S3: Represents all choices of putting a queen at the third row so that it does not violate the previous queens.
	…
S8: Represents all choices of putting a queen at the eighth row so that it does not violate the previous queens.

	The ZDD for S8 consists of all potential solutions of the 8-Queens problem.
	For this particular problem, caching can significantly improve the performance of the algorithm. Using cache to avoid duplicates can improve the N-Queens problems up to 4.5 times faster than using only the basic operations (as defined above), shown in Figure 10.
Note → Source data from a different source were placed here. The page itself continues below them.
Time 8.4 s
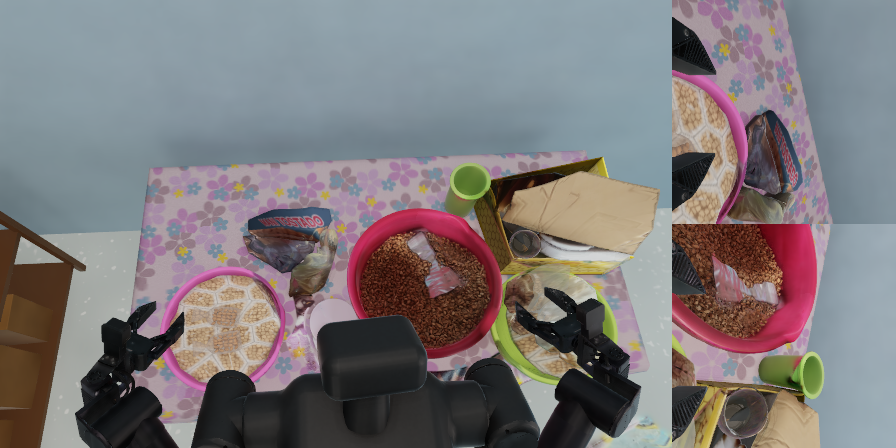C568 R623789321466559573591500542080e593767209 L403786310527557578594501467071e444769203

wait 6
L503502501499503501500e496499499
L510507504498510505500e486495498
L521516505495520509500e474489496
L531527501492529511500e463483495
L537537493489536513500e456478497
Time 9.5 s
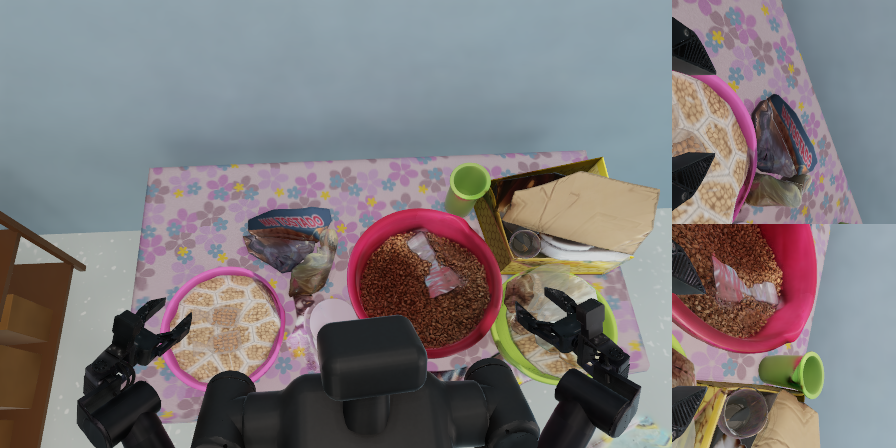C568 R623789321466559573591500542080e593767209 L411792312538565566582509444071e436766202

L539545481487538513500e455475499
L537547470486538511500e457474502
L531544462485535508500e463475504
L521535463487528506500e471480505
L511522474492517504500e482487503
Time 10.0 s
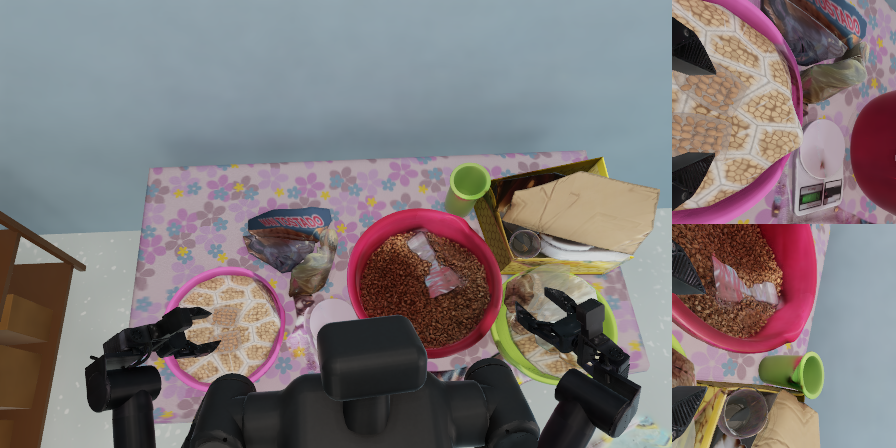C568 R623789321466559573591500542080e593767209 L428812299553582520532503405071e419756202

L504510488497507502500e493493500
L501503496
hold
===The knight's tour problem===

	The Knight's tour problem has a historical significance. The knight's graph contains n^{2} vertices to depict the squares of the chessboard. The edges illustrate the legal moves of a knight. The knight can visit each square of the board exactly once. Olaf Schröer, M. Löbbing, and Ingo Wegener approached this problem, namely on a board, by assigning Boolean variables for each edge on the graph, with a total of 156 variables to designate all the edges. A solution of the problem can be expressed by a 156-bit combination vector. According to Minato, the construction of a ZDD for all solutions is too large to solve directly. It is easier to divide and conquer. By dividing the problems into two parts of the board, and constructing ZDDs in subspaces, one can solve The Knight's tour problem with each solution containing 64 edges. However, since the graph is not very sparse, the advantage of using ZDDs is not so obvious.

===Fault simulation===

	N. Takahashi et al. suggested a fault simulation method given multiple faults by using OBDDs. This deductive method transmits the fault sets from primary inputs to primary outputs, and captures the faults at primary outputs. Since this method involves unate cube set expressions, ZDDs are more efficient. The optimizations from ZDDs in unate cube set calculations indicate that ZDDs could be useful in developing VLSI CAD systems and in a myriad of other applications.

== Available packages ==
- SAPPOROBDD: A C/C++ B/ZDD package written by Minato, the inventor of ZDD. Sapporo is the name of the city Hokkaido University is located.
  - Graphillion, A Python-based graphset manipulation library based on SAPPOROBDD, developed and maintained by Minato's research group that is heavily focused on ZDD-based algorithms. The library consists of an optimized C/C++ core and a python interface.
- TdZdd: A header-only C++ library for BDD/ZDD manipulation.
  - pyzdd: A python wrapper over TdZdd.
- CUDD: A historical BDD package written in C that implements BDDs and ZBDDs, University of Colorado, Boulder. The original website by the author Fabio Somenzi is no longer maintained and various unofficial copies are available online.
- JDD, A java library that implements common BDD and ZBDD operations
- , A CWEB ZDD implementation by Donald Knuth.